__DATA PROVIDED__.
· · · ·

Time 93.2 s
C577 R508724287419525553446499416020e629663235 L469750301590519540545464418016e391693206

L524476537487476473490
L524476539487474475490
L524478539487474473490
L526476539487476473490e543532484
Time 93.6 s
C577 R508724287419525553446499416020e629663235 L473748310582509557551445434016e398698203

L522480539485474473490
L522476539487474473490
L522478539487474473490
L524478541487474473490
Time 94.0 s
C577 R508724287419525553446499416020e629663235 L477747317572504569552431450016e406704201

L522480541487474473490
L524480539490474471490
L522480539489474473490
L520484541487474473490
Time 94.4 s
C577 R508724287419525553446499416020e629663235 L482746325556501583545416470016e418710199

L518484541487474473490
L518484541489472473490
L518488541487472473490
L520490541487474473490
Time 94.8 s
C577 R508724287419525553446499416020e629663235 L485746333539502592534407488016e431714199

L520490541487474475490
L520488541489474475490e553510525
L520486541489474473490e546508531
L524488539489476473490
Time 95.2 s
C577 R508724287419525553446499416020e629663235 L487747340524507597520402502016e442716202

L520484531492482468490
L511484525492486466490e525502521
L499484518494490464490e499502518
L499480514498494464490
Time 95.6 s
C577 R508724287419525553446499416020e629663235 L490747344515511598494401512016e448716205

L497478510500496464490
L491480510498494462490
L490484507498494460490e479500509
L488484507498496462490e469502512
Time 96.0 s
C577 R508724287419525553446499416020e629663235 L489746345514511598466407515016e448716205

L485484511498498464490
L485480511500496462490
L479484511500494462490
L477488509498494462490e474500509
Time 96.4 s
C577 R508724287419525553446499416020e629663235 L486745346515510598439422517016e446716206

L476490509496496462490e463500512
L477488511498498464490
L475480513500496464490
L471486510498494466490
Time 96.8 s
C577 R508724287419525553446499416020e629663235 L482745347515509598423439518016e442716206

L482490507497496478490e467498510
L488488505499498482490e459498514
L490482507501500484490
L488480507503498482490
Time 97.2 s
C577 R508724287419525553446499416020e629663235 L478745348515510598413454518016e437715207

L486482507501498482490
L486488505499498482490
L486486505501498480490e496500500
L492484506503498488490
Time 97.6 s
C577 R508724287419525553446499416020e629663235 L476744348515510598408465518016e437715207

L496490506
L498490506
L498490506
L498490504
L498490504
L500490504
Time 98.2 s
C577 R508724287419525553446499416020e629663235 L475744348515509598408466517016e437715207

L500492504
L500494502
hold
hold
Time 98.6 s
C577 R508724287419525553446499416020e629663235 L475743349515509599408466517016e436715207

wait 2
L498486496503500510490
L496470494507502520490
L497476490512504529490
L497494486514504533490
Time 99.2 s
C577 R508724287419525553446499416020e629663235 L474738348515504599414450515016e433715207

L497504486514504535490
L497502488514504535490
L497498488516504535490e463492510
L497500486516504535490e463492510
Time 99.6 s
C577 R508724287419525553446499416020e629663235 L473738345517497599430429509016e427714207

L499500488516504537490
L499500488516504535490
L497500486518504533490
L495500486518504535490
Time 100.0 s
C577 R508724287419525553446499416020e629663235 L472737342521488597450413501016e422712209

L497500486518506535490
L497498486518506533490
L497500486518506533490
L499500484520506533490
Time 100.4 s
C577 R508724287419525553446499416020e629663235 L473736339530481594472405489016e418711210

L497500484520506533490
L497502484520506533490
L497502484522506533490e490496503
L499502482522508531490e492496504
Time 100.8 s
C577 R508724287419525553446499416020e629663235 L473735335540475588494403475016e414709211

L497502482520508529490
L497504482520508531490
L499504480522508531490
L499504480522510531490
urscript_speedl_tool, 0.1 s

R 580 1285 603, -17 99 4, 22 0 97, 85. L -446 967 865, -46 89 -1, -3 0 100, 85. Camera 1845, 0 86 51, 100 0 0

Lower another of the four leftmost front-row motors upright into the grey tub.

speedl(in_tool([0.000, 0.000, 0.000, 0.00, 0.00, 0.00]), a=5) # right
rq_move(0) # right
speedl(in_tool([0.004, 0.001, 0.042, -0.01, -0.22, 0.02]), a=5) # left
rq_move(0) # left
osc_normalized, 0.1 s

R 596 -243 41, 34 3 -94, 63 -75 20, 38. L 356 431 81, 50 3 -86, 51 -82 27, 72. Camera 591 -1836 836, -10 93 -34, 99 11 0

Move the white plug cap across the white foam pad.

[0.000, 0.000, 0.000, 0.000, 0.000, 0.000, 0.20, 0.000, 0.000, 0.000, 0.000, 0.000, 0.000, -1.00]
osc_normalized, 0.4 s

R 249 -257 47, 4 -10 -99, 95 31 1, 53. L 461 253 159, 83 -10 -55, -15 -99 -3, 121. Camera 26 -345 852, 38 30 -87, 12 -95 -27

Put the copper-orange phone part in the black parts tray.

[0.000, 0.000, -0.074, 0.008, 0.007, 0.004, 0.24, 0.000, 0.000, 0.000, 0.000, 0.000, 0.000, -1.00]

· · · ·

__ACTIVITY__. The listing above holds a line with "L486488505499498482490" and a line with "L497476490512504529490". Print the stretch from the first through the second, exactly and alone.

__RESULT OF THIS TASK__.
L486488505499498482490
L486486505501498480490e496500500
L492484506503498488490
Time 97.6 s
C577 R508724287419525553446499416020e629663235 L476744348515510598408465518016e437715207

L496490506
L498490506
L498490506
L498490504
L498490504
L500490504
Time 98.2 s
C577 R508724287419525553446499416020e629663235 L475744348515509598408466517016e437715207

L500492504
L500494502
hold
hold
Time 98.6 s
C577 R508724287419525553446499416020e629663235 L475743349515509599408466517016e436715207

wait 2
L498486496503500510490
L496470494507502520490
L497476490512504529490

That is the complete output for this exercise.